The policy memo issued on May 22, 2026, directs immigration officers to evaluate adjustment of status requests on a case-by-case basis and grant relief only in extraordinary situations. USCIS spokesman Zach Kahler explained the shift as necessary to uphold the law and improve fairness and efficiency in the immigration system.
This policy affects nonimmigrant visa holders such as students, temporary workers, and tourists who previously might have sought to adjust status while in the U.S. Instead, they must now return to their home countries to apply for immigrant visas through the Department of State's consular offices.
By enforcing this approach, USCIS intends to reduce the number of individuals who remain in the U.S. unlawfully after being denied residency and to allocate USCIS resources to priorities like naturalization and visas for crime victims.
Who is affected by the new USCIS adjustment of status policy?
The new USCIS policy primarily affects nonimmigrant visa holders currently in the U.S. on temporary status who seek to adjust to lawful permanent resident status without leaving the country. This includes students, temporary workers, visitors on tourist visas, and others who have been residing temporarily in the U.S.
For residents of Raleigh, NC and Orlando, FL (where our Florida office is located), this means that individuals who had planned to file adjustment of status applications while inside the U.S. will now generally have to return to their home countries to complete consular processing. This affects thousands of applicants annually who pursue green cards through family or employment-based categories.
USCIS officers will consider extraordinary circumstances on a case-by-case basis, but the standard will be very high. Ordinary adjustment of status applications from within the U.S. will be denied unless the applicant can demonstrate exceptional reasons justifying relief.
This policy shift may increase processing times and travel costs for applicants who must leave the U.S. and attend consular interviews abroad. It may also impact employers and families in Raleigh, NC who sponsor foreign nationals, as applicants must plan for consular processing logistics.
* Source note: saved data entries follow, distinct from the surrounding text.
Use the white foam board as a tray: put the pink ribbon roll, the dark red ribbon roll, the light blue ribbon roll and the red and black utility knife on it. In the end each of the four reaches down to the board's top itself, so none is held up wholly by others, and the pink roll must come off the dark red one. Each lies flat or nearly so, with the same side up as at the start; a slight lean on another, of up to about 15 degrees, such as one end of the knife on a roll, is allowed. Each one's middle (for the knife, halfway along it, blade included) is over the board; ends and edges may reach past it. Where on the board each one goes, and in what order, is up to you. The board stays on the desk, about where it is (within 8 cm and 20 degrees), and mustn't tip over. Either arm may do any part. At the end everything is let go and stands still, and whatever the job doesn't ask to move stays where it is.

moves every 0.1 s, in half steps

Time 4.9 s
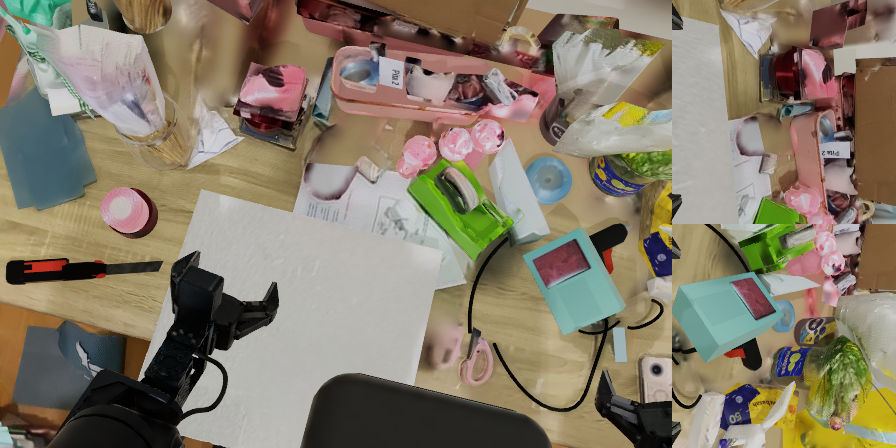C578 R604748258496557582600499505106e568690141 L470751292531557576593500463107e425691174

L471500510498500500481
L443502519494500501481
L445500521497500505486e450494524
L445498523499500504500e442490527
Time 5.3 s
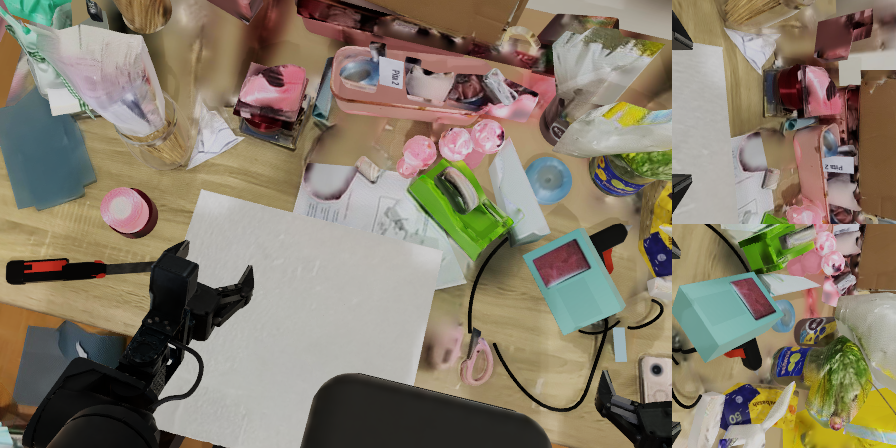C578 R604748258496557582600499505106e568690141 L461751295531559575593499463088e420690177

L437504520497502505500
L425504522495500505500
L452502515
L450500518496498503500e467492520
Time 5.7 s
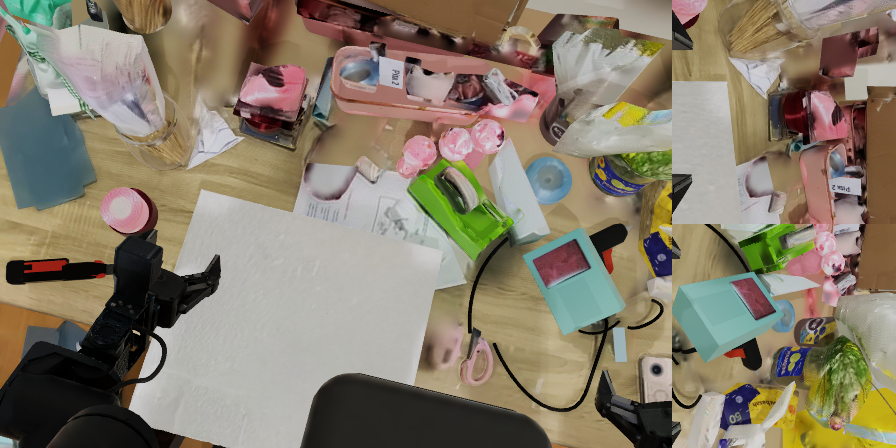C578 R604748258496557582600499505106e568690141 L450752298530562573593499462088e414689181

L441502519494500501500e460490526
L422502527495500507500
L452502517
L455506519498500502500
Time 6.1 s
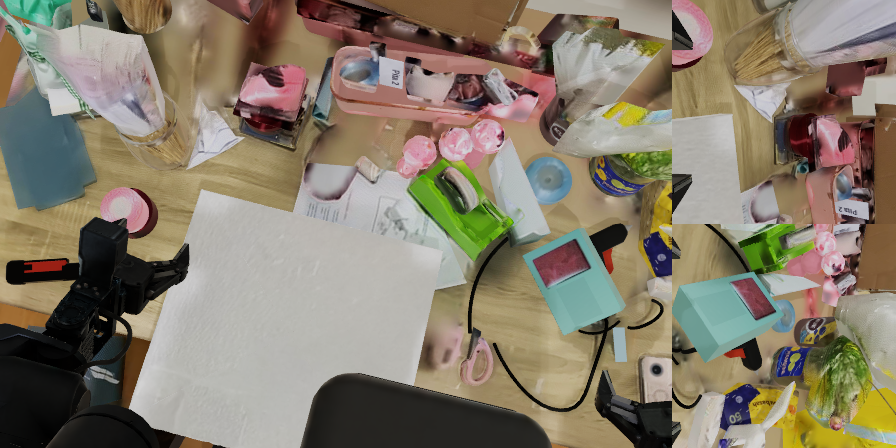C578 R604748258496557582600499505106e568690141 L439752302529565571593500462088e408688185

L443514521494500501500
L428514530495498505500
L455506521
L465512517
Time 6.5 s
USCIS data indicates that a significant number of adjustment of status applications come from applicants residing in North Carolina, given its growing immigrant population. The policy will therefore have a tangible impact on the immigrant community and legal service providers in the Raleigh area.
What does the law actually say about adjustment of status?
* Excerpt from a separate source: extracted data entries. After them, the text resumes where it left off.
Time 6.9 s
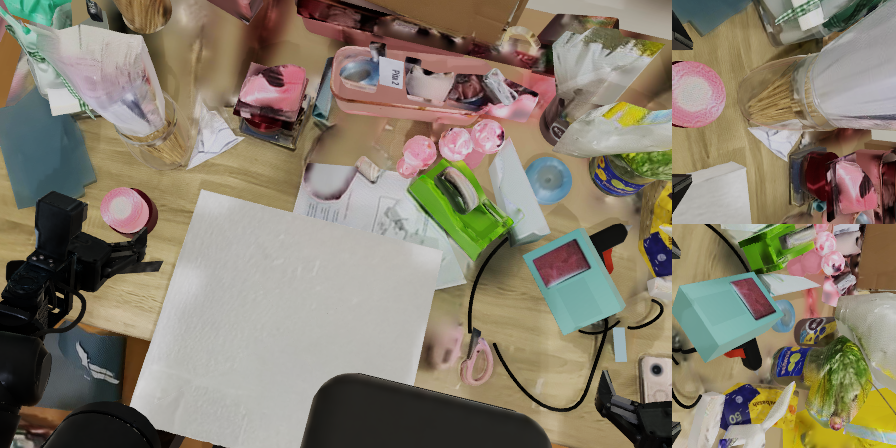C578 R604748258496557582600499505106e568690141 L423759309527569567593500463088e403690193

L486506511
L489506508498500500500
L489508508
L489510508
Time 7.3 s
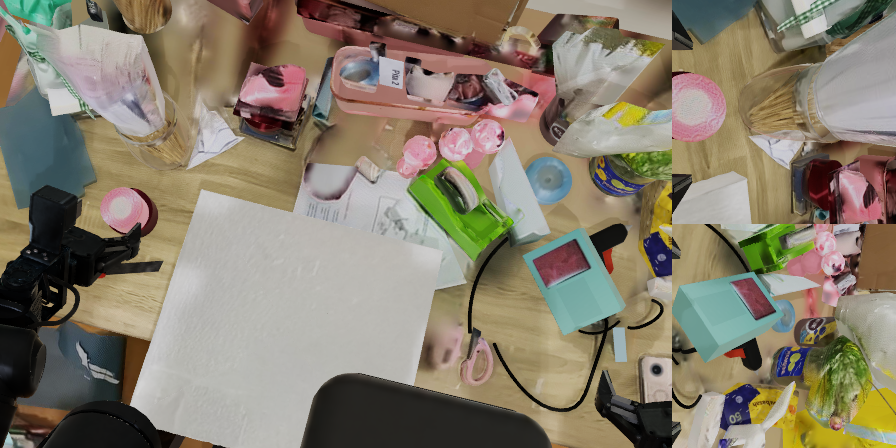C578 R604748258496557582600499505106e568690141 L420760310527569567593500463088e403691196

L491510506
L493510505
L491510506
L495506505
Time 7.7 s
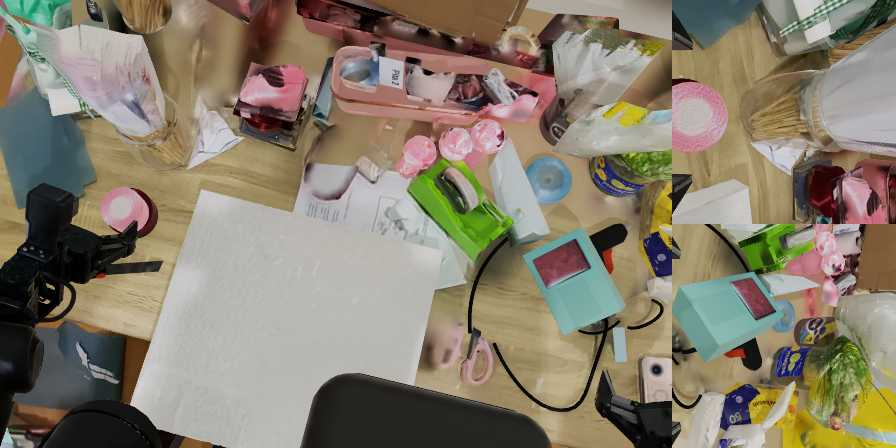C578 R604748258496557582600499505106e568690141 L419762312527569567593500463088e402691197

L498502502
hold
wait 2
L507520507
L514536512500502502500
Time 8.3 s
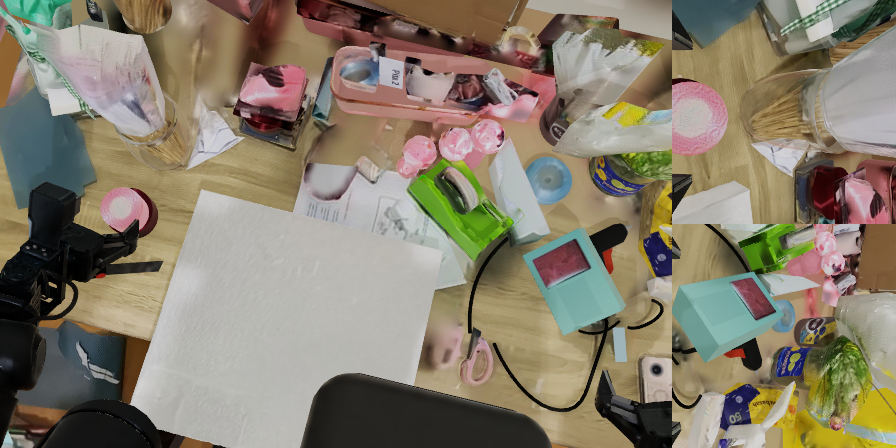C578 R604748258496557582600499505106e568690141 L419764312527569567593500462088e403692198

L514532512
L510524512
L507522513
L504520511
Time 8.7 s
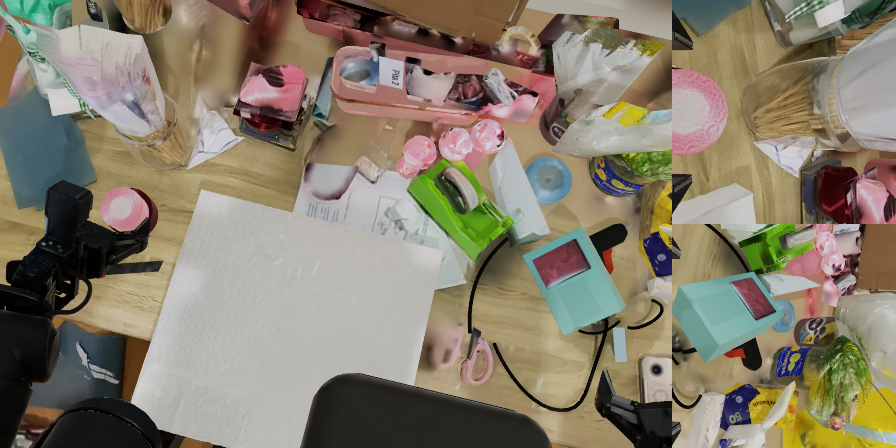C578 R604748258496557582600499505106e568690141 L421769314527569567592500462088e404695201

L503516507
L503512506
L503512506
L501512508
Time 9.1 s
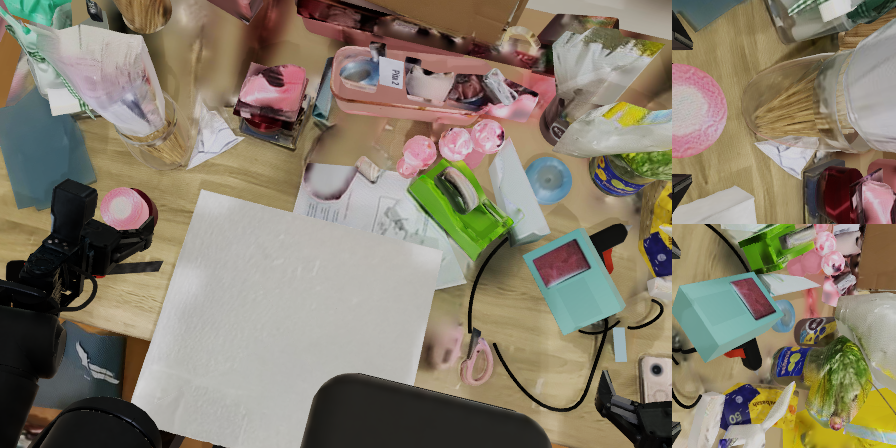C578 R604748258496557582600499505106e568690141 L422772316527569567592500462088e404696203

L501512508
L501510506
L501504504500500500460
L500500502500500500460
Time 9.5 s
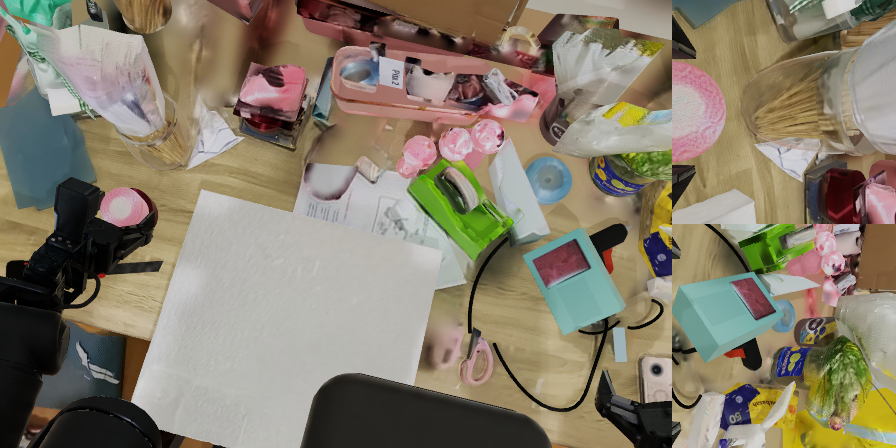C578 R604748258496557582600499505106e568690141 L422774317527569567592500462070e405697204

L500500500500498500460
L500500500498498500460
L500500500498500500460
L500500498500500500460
Adjustment of status is governed by 8 U.S.C. § 1255 (INA § 245(a)), which allows certain aliens physically present in the United States to apply for lawful permanent resident status without returning abroad. However, the statute does not guarantee automatic eligibility and USCIS has discretion to grant or deny applications.

The new USCIS policy memo reaffirms that the statutory framework and immigration court decisions have long emphasized that adjustment of status should be the exception, not the rule, for nonimmigrants temporarily in the U.S. The preferred process remains consular processing through the Department of State.
Specifically, the memo states:
"Consistent with long-standing immigration law and immigration court decisions, aliens seeking adjustment of status must do so through consular processing via the Department of State outside of the country. Officers are directed to consider all relevant factors and information on a case-by-case basis when determining whether an alien warrants this extraordinary form of relief." (Source: USCIS, https://www.uscis.gov/newsroom/news-releases/us-citizenship-and-immigration-services-will-grant-adjustment-of-status-only-in-extraordinary)
This language underscores that adjustment of status is an extraordinary remedy reserved for exceptional cases, not the default pathway for green card applicants.
Additionally, USCIS cites the rationale that nonimmigrants "come to the U.S. for a short time and for a specific purpose," and their visit "should not function as the first step in the Green Card process." This interpretation aligns with the statutory intent to prevent misuse of temporary visas as a backdoor to permanent residency.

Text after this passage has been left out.